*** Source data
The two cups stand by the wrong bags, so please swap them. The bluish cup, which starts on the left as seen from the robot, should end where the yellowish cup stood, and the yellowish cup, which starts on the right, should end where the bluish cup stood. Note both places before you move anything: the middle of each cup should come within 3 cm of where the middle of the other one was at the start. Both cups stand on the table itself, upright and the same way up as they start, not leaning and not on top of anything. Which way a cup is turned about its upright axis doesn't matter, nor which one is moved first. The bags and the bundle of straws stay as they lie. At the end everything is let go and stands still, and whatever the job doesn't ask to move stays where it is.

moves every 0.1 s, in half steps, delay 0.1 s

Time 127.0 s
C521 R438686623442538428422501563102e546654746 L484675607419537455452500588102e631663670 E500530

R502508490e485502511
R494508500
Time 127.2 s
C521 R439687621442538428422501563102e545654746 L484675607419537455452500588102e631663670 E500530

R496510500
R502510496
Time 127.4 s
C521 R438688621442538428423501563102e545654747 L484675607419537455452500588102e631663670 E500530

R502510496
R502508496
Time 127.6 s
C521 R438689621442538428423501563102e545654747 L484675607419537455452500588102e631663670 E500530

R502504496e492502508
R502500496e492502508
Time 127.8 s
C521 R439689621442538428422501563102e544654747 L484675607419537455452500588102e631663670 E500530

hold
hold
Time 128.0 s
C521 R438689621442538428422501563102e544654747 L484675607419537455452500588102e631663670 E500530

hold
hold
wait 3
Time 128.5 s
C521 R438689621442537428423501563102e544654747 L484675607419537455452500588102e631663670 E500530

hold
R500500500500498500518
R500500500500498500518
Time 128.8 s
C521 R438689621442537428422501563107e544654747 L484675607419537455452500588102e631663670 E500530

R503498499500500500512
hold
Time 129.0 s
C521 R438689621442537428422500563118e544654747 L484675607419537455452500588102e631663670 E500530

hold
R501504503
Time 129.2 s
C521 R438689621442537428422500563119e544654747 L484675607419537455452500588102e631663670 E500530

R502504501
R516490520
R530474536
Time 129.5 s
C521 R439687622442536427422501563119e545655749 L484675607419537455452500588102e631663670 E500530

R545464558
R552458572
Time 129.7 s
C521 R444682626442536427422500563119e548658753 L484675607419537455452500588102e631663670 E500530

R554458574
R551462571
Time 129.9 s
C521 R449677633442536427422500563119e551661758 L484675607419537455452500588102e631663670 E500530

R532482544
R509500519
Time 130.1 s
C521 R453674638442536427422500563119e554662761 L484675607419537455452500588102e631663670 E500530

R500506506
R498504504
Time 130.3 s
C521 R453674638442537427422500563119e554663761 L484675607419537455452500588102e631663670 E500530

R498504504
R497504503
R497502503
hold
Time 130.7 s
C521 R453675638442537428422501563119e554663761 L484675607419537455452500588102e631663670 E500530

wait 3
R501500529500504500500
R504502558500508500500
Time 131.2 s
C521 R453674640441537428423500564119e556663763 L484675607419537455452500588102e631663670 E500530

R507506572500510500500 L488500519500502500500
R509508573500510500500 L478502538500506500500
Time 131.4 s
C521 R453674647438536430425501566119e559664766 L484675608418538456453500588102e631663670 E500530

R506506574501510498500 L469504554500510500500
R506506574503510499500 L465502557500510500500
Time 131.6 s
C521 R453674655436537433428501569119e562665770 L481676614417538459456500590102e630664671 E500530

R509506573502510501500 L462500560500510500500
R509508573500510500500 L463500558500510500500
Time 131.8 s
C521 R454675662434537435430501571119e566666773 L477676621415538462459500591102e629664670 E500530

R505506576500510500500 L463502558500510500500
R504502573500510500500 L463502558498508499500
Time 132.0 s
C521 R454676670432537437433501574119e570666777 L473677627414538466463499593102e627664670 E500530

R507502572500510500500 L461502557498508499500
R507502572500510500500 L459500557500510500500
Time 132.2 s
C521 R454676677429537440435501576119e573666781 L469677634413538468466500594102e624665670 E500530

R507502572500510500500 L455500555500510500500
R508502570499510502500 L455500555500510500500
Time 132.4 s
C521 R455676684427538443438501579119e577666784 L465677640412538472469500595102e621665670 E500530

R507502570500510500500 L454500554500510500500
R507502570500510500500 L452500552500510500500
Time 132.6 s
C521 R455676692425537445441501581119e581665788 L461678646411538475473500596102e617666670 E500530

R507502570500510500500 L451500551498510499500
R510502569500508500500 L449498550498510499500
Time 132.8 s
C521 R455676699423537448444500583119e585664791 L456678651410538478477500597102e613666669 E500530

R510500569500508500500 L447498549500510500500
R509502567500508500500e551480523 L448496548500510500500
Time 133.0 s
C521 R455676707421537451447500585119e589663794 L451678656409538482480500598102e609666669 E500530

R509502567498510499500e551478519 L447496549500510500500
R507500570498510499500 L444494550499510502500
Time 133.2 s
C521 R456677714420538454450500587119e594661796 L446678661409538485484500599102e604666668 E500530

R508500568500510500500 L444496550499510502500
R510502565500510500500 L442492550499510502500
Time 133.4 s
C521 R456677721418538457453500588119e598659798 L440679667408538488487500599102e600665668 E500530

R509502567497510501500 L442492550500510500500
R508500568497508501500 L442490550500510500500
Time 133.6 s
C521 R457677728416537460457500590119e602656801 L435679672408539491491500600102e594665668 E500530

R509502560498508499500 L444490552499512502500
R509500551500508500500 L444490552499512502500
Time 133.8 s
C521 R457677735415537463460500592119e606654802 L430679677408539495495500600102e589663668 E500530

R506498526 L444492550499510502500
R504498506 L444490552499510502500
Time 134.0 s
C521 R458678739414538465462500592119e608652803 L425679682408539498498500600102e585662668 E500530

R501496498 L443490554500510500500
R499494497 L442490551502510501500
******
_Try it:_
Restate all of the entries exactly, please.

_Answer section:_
The two cups stand by the wrong bags, so please swap them. The bluish cup, which starts on the left as seen from the robot, should end where the yellowish cup stood, and the yellowish cup, which starts on the right, should end where the bluish cup stood. Note both places before you move anything: the middle of each cup should come within 3 cm of where the middle of the other one was at the start. Both cups stand on the table itself, upright and the same way up as they start, not leaning and not on top of anything. Which way a cup is turned about its upright axis doesn't matter, nor which one is moved first. The bags and the bundle of straws stay as they lie. At the end everything is let go and stands still, and whatever the job doesn't ask to move stays where it is.

moves every 0.1 s, in half steps, delay 0.1 s

Time 127.0 s
C521 R438686623442538428422501563102e546654746 L484675607419537455452500588102e631663670 E500530

R502508490e485502511
R494508500
Time 127.2 s
C521 R439687621442538428422501563102e545654746 L484675607419537455452500588102e631663670 E500530

R496510500
R502510496
Time 127.4 s
C521 R438688621442538428423501563102e545654747 L484675607419537455452500588102e631663670 E500530

R502510496
R502508496
Time 127.6 s
C521 R438689621442538428423501563102e545654747 L484675607419537455452500588102e631663670 E500530

R502504496e492502508
R502500496e492502508
Time 127.8 s
C521 R439689621442538428422501563102e544654747 L484675607419537455452500588102e631663670 E500530

hold
hold
Time 128.0 s
C521 R438689621442538428422501563102e544654747 L484675607419537455452500588102e631663670 E500530

hold
hold
wait 3
Time 128.5 s
C521 R438689621442537428423501563102e544654747 L484675607419537455452500588102e631663670 E500530

hold
R500500500500498500518
R500500500500498500518
Time 128.8 s
C521 R438689621442537428422501563107e544654747 L484675607419537455452500588102e631663670 E500530

R503498499500500500512
hold
Time 129.0 s
C521 R438689621442537428422500563118e544654747 L484675607419537455452500588102e631663670 E500530

hold
R501504503
Time 129.2 s
C521 R438689621442537428422500563119e544654747 L484675607419537455452500588102e631663670 E500530

R502504501
R516490520
R530474536
Time 129.5 s
C521 R439687622442536427422501563119e545655749 L484675607419537455452500588102e631663670 E500530

R545464558
R552458572
Time 129.7 s
C521 R444682626442536427422500563119e548658753 L484675607419537455452500588102e631663670 E500530

R554458574
R551462571
Time 129.9 s
C521 R449677633442536427422500563119e551661758 L484675607419537455452500588102e631663670 E500530

R532482544
R509500519
Time 130.1 s
C521 R453674638442536427422500563119e554662761 L484675607419537455452500588102e631663670 E500530

R500506506
R498504504
Time 130.3 s
C521 R453674638442537427422500563119e554663761 L484675607419537455452500588102e631663670 E500530

R498504504
R497504503
R497502503
hold
Time 130.7 s
C521 R453675638442537428422501563119e554663761 L484675607419537455452500588102e631663670 E500530

wait 3
R501500529500504500500
R504502558500508500500
Time 131.2 s
C521 R453674640441537428423500564119e556663763 L484675607419537455452500588102e631663670 E500530

R507506572500510500500 L488500519500502500500
R509508573500510500500 L478502538500506500500
Time 131.4 s
C521 R453674647438536430425501566119e559664766 L484675608418538456453500588102e631663670 E500530

R506506574501510498500 L469504554500510500500
R506506574503510499500 L465502557500510500500
Time 131.6 s
C521 R453674655436537433428501569119e562665770 L481676614417538459456500590102e630664671 E500530

R509506573502510501500 L462500560500510500500
R509508573500510500500 L463500558500510500500
Time 131.8 s
C521 R454675662434537435430501571119e566666773 L477676621415538462459500591102e629664670 E500530

R505506576500510500500 L463502558500510500500
R504502573500510500500 L463502558498508499500
Time 132.0 s
C521 R454676670432537437433501574119e570666777 L473677627414538466463499593102e627664670 E500530

R507502572500510500500 L461502557498508499500
R507502572500510500500 L459500557500510500500
Time 132.2 s
C521 R454676677429537440435501576119e573666781 L469677634413538468466500594102e624665670 E500530

R507502572500510500500 L455500555500510500500
R508502570499510502500 L455500555500510500500
Time 132.4 s
C521 R455676684427538443438501579119e577666784 L465677640412538472469500595102e621665670 E500530

R507502570500510500500 L454500554500510500500
R507502570500510500500 L452500552500510500500
Time 132.6 s
C521 R455676692425537445441501581119e581665788 L461678646411538475473500596102e617666670 E500530

R507502570500510500500 L451500551498510499500
R510502569500508500500 L449498550498510499500
Time 132.8 s
C521 R455676699423537448444500583119e585664791 L456678651410538478477500597102e613666669 E500530

R510500569500508500500 L447498549500510500500
R509502567500508500500e551480523 L448496548500510500500
Time 133.0 s
C521 R455676707421537451447500585119e589663794 L451678656409538482480500598102e609666669 E500530

R509502567498510499500e551478519 L447496549500510500500
R507500570498510499500 L444494550499510502500
Time 133.2 s
C521 R456677714420538454450500587119e594661796 L446678661409538485484500599102e604666668 E500530

R508500568500510500500 L444496550499510502500
R510502565500510500500 L442492550499510502500
Time 133.4 s
C521 R456677721418538457453500588119e598659798 L440679667408538488487500599102e600665668 E500530

R509502567497510501500 L442492550500510500500
R508500568497508501500 L442490550500510500500
Time 133.6 s
C521 R457677728416537460457500590119e602656801 L435679672408539491491500600102e594665668 E500530

R509502560498508499500 L444490552499512502500
R509500551500508500500 L444490552499512502500
Time 133.8 s
C521 R457677735415537463460500592119e606654802 L430679677408539495495500600102e589663668 E500530

R506498526 L444492550499510502500
R504498506 L444490552499510502500
Time 134.0 s
C521 R458678739414538465462500592119e608652803 L425679682408539498498500600102e585662668 E500530

R501496498 L443490554500510500500
R499494497 L442490551502510501500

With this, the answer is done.